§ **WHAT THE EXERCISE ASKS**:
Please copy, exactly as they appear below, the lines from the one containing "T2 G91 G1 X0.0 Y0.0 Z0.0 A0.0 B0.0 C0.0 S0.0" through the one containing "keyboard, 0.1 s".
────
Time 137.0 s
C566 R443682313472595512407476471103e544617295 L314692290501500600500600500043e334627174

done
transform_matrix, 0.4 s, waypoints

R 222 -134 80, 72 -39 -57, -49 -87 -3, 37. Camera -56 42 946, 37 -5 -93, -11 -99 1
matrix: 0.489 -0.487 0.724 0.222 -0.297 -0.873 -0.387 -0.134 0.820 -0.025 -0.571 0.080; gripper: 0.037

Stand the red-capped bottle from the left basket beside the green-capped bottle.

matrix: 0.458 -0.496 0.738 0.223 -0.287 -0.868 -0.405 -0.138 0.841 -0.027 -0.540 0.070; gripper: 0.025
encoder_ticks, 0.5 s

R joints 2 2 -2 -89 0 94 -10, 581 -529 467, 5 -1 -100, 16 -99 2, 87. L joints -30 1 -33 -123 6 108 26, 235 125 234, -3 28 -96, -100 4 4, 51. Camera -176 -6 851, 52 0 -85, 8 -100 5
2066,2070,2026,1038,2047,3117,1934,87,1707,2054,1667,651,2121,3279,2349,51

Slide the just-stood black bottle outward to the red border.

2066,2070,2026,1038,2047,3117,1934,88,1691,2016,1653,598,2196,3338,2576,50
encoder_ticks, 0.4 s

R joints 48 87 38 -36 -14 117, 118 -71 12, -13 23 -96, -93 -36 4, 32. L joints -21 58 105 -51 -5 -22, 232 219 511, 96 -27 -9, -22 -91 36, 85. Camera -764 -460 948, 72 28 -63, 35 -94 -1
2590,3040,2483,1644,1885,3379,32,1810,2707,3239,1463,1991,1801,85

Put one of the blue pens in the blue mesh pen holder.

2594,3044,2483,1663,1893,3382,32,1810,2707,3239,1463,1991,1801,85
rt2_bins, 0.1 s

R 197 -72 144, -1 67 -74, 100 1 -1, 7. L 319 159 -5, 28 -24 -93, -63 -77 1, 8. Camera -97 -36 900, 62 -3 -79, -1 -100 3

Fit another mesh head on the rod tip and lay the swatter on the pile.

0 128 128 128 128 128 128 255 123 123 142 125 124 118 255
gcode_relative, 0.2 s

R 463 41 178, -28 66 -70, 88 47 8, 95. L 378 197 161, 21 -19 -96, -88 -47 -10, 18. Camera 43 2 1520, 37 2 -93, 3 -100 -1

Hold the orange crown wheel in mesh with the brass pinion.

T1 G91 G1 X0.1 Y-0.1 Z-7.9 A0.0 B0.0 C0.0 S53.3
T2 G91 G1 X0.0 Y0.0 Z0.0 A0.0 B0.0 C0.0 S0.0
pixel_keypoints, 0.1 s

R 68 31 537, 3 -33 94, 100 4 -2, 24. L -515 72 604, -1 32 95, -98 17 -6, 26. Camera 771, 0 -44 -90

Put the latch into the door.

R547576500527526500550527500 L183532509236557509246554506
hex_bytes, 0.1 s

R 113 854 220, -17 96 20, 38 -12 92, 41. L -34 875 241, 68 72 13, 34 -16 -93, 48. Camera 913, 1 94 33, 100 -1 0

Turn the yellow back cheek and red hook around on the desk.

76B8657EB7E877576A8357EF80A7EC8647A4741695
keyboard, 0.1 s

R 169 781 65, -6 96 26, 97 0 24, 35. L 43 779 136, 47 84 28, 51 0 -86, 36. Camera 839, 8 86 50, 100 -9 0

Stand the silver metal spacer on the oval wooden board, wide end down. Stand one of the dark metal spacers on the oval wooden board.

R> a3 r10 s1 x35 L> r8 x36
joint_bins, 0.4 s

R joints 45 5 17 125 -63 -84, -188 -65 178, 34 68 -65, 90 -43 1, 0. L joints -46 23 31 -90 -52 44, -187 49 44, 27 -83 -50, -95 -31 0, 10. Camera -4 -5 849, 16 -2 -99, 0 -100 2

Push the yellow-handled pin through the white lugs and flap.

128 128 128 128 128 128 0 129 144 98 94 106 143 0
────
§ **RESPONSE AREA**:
T2 G91 G1 X0.0 Y0.0 Z0.0 A0.0 B0.0 C0.0 S0.0
pixel_keypoints, 0.1 s

R 68 31 537, 3 -33 94, 100 4 -2, 24. L -515 72 604, -1 32 95, -98 17 -6, 26. Camera 771, 0 -44 -90

Put the latch into the door.

R547576500527526500550527500 L183532509236557509246554506
hex_bytes, 0.1 s

R 113 854 220, -17 96 20, 38 -12 92, 41. L -34 875 241, 68 72 13, 34 -16 -93, 48. Camera 913, 1 94 33, 100 -1 0

Turn the yellow back cheek and red hook around on the desk.

76B8657EB7E877576A8357EF80A7EC8647A4741695
keyboard, 0.1 s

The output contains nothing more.